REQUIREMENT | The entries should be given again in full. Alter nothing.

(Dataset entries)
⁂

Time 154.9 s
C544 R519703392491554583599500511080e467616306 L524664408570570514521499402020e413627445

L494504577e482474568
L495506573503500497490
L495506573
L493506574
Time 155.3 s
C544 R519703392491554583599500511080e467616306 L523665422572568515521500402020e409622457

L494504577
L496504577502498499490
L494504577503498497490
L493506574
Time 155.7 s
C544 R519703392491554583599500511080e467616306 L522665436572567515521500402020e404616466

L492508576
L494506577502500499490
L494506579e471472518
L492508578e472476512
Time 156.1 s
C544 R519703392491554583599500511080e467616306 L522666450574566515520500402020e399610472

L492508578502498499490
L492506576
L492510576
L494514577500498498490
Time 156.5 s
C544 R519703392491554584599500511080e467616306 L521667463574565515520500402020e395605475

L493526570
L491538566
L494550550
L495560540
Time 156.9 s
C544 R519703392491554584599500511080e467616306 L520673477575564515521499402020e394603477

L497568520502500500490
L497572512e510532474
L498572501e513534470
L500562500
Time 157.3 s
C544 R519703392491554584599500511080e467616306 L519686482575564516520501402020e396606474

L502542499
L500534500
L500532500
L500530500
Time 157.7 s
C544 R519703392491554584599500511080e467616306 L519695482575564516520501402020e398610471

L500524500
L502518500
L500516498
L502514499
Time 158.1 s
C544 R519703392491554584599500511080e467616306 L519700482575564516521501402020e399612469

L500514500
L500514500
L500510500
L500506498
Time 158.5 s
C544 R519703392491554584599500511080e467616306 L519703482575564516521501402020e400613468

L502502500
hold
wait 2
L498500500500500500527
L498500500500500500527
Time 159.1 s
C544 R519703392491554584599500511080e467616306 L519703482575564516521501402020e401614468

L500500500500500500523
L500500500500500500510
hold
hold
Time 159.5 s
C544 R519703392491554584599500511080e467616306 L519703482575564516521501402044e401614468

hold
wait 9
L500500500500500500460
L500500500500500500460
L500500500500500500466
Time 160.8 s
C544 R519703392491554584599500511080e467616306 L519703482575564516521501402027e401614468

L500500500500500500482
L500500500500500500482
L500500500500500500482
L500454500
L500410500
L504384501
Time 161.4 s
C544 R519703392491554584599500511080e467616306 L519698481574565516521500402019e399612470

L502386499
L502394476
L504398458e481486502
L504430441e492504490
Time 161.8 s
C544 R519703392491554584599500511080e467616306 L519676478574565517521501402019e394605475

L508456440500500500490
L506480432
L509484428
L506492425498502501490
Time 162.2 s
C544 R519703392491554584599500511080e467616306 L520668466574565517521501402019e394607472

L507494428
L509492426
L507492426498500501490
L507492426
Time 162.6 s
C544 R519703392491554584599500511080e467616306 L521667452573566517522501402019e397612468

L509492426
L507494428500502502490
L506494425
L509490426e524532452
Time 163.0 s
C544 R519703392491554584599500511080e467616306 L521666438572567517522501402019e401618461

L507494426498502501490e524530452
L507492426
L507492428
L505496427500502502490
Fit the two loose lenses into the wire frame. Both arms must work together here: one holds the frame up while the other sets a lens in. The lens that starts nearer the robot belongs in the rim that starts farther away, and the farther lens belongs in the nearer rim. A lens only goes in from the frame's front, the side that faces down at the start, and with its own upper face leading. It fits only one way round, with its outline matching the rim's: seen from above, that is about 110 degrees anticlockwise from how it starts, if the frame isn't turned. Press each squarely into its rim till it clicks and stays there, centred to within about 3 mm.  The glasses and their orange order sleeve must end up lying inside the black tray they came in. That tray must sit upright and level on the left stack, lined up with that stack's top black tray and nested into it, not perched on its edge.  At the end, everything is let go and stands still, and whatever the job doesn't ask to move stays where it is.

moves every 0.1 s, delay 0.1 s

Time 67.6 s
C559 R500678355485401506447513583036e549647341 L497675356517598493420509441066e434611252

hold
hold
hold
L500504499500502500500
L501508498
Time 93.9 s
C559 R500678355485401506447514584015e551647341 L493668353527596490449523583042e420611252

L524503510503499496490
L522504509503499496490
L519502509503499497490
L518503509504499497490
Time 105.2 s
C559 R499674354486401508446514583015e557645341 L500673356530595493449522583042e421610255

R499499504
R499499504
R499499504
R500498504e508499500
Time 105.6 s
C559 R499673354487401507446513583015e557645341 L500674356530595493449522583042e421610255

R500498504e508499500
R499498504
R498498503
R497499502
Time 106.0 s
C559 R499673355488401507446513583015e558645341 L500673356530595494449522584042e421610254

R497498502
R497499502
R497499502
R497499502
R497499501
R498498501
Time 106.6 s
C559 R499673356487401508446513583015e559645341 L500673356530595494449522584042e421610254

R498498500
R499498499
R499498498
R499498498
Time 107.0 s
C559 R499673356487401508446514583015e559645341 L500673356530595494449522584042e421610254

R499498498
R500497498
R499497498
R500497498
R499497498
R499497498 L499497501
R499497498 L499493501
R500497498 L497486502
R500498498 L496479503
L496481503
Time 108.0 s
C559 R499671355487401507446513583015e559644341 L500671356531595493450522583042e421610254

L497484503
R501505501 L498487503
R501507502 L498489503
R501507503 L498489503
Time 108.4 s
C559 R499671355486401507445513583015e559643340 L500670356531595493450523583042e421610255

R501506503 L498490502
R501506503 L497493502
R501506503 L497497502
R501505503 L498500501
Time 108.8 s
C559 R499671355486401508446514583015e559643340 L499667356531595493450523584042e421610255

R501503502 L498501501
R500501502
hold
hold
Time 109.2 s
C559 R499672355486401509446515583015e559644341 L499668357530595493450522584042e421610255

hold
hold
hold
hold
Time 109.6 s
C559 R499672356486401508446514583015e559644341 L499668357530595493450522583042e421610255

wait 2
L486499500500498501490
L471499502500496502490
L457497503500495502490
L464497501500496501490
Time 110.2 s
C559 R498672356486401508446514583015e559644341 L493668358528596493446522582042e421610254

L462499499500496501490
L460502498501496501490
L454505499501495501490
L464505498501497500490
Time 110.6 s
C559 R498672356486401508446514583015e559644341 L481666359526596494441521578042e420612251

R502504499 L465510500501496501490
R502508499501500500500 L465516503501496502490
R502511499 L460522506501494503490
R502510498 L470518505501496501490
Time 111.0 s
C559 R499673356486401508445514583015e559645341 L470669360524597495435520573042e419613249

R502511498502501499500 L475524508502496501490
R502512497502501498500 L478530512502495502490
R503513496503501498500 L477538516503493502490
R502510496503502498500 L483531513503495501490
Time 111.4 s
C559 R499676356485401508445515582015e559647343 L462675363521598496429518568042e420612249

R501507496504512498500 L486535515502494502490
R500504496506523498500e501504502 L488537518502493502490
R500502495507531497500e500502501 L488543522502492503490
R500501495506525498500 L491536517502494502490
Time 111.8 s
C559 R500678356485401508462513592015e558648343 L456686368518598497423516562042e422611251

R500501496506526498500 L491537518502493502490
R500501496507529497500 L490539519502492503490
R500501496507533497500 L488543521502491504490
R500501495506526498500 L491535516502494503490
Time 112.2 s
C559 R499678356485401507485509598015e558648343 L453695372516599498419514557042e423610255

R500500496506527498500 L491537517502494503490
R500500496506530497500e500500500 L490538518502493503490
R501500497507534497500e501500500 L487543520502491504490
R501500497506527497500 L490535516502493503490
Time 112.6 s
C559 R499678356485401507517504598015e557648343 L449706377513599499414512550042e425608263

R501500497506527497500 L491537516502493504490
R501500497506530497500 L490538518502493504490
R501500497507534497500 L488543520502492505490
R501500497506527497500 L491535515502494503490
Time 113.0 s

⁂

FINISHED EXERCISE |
Time 154.9 s
C544 R519703392491554583599500511080e467616306 L524664408570570514521499402020e413627445

L494504577e482474568
L495506573503500497490
L495506573
L493506574
Time 155.3 s
C544 R519703392491554583599500511080e467616306 L523665422572568515521500402020e409622457

L494504577
L496504577502498499490
L494504577503498497490
L493506574
Time 155.7 s
C544 R519703392491554583599500511080e467616306 L522665436572567515521500402020e404616466

L492508576
L494506577502500499490
L494506579e471472518
L492508578e472476512
Time 156.1 s
C544 R519703392491554583599500511080e467616306 L522666450574566515520500402020e399610472

L492508578502498499490
L492506576
L492510576
L494514577500498498490
Time 156.5 s
C544 R519703392491554584599500511080e467616306 L521667463574565515520500402020e395605475

L493526570
L491538566
L494550550
L495560540
Time 156.9 s
C544 R519703392491554584599500511080e467616306 L520673477575564515521499402020e394603477

L497568520502500500490
L497572512e510532474
L498572501e513534470
L500562500
Time 157.3 s
C544 R519703392491554584599500511080e467616306 L519686482575564516520501402020e396606474

L502542499
L500534500
L500532500
L500530500
Time 157.7 s
C544 R519703392491554584599500511080e467616306 L519695482575564516520501402020e398610471

L500524500
L502518500
L500516498
L502514499
Time 158.1 s
C544 R519703392491554584599500511080e467616306 L519700482575564516521501402020e399612469

L500514500
L500514500
L500510500
L500506498
Time 158.5 s
C544 R519703392491554584599500511080e467616306 L519703482575564516521501402020e400613468

L502502500
hold
wait 2
L498500500500500500527
L498500500500500500527
Time 159.1 s
C544 R519703392491554584599500511080e467616306 L519703482575564516521501402020e401614468

L500500500500500500523
L500500500500500500510
hold
hold
Time 159.5 s
C544 R519703392491554584599500511080e467616306 L519703482575564516521501402044e401614468

hold
wait 9
L500500500500500500460
L500500500500500500460
L500500500500500500466
Time 160.8 s
C544 R519703392491554584599500511080e467616306 L519703482575564516521501402027e401614468

L500500500500500500482
L500500500500500500482
L500500500500500500482
L500454500
L500410500
L504384501
Time 161.4 s
C544 R519703392491554584599500511080e467616306 L519698481574565516521500402019e399612470

L502386499
L502394476
L504398458e481486502
L504430441e492504490
Time 161.8 s
C544 R519703392491554584599500511080e467616306 L519676478574565517521501402019e394605475

L508456440500500500490
L506480432
L509484428
L506492425498502501490
Time 162.2 s
C544 R519703392491554584599500511080e467616306 L520668466574565517521501402019e394607472

L507494428
L509492426
L507492426498500501490
L507492426
Time 162.6 s
C544 R519703392491554584599500511080e467616306 L521667452573566517522501402019e397612468

L509492426
L507494428500502502490
L506494425
L509490426e524532452
Time 163.0 s
C544 R519703392491554584599500511080e467616306 L521666438572567517522501402019e401618461

L507494426498502501490e524530452
L507492426
L507492428
L505496427500502502490
Fit the two loose lenses into the wire frame. Both arms must work together here: one holds the frame up while the other sets a lens in. The lens that starts nearer the robot belongs in the rim that starts farther away, and the farther lens belongs in the nearer rim. A lens only goes in from the frame's front, the side that faces down at the start, and with its own upper face leading. It fits only one way round, with its outline matching the rim's: seen from above, that is about 110 degrees anticlockwise from how it starts, if the frame isn't turned. Press each squarely into its rim till it clicks and stays there, centred to within about 3 mm.  The glasses and their orange order sleeve must end up lying inside the black tray they came in. That tray must sit upright and level on the left stack, lined up with that stack's top black tray and nested into it, not perched on its edge.  At the end, everything is let go and stands still, and whatever the job doesn't ask to move stays where it is.

moves every 0.1 s, delay 0.1 s

Time 67.6 s
C559 R500678355485401506447513583036e549647341 L497675356517598493420509441066e434611252

hold
hold
hold
L500504499500502500500
L501508498
Time 93.9 s
C559 R500678355485401506447514584015e551647341 L493668353527596490449523583042e420611252

L524503510503499496490
L522504509503499496490
L519502509503499497490
L518503509504499497490
Time 105.2 s
C559 R499674354486401508446514583015e557645341 L500673356530595493449522583042e421610255

R499499504
R499499504
R499499504
R500498504e508499500
Time 105.6 s
C559 R499673354487401507446513583015e557645341 L500674356530595493449522583042e421610255

R500498504e508499500
R499498504
R498498503
R497499502
Time 106.0 s
C559 R499673355488401507446513583015e558645341 L500673356530595494449522584042e421610254

R497498502
R497499502
R497499502
R497499502
R497499501
R498498501
Time 106.6 s
C559 R499673356487401508446513583015e559645341 L500673356530595494449522584042e421610254

R498498500
R499498499
R499498498
R499498498
Time 107.0 s
C559 R499673356487401508446514583015e559645341 L500673356530595494449522584042e421610254

R499498498
R500497498
R499497498
R500497498
R499497498
R499497498 L499497501
R499497498 L499493501
R500497498 L497486502
R500498498 L496479503
L496481503
Time 108.0 s
C559 R499671355487401507446513583015e559644341 L500671356531595493450522583042e421610254

L497484503
R501505501 L498487503
R501507502 L498489503
R501507503 L498489503
Time 108.4 s
C559 R499671355486401507445513583015e559643340 L500670356531595493450523583042e421610255

R501506503 L498490502
R501506503 L497493502
R501506503 L497497502
R501505503 L498500501
Time 108.8 s
C559 R499671355486401508446514583015e559643340 L499667356531595493450523584042e421610255

R501503502 L498501501
R500501502
hold
hold
Time 109.2 s
C559 R499672355486401509446515583015e559644341 L499668357530595493450522584042e421610255

hold
hold
hold
hold
Time 109.6 s
C559 R499672356486401508446514583015e559644341 L499668357530595493450522583042e421610255

wait 2
L486499500500498501490
L471499502500496502490
L457497503500495502490
L464497501500496501490
Time 110.2 s
C559 R498672356486401508446514583015e559644341 L493668358528596493446522582042e421610254

L462499499500496501490
L460502498501496501490
L454505499501495501490
L464505498501497500490
Time 110.6 s
C559 R498672356486401508446514583015e559644341 L481666359526596494441521578042e420612251

R502504499 L465510500501496501490
R502508499501500500500 L465516503501496502490
R502511499 L460522506501494503490
R502510498 L470518505501496501490
Time 111.0 s
C559 R499673356486401508445514583015e559645341 L470669360524597495435520573042e419613249

R502511498502501499500 L475524508502496501490
R502512497502501498500 L478530512502495502490
R503513496503501498500 L477538516503493502490
R502510496503502498500 L483531513503495501490
Time 111.4 s
C559 R499676356485401508445515582015e559647343 L462675363521598496429518568042e420612249

R501507496504512498500 L486535515502494502490
R500504496506523498500e501504502 L488537518502493502490
R500502495507531497500e500502501 L488543522502492503490
R500501495506525498500 L491536517502494502490
Time 111.8 s
C559 R500678356485401508462513592015e558648343 L456686368518598497423516562042e422611251

R500501496506526498500 L491537518502493502490
R500501496507529497500 L490539519502492503490
R500501496507533497500 L488543521502491504490
R500501495506526498500 L491535516502494503490
Time 112.2 s
C559 R499678356485401507485509598015e558648343 L453695372516599498419514557042e423610255

R500500496506527498500 L491537517502494503490
R500500496506530497500e500500500 L490538518502493503490
R501500497507534497500e501500500 L487543520502491504490
R501500497506527497500 L490535516502493503490
Time 112.6 s
C559 R499678356485401507517504598015e557648343 L449706377513599499414512550042e425608263

R501500497506527497500 L491537516502493504490
R501500497506530497500 L490538518502493504490
R501500497507534497500 L488543520502492505490
R501500497506527497500 L491535515502494503490
Time 113.0 s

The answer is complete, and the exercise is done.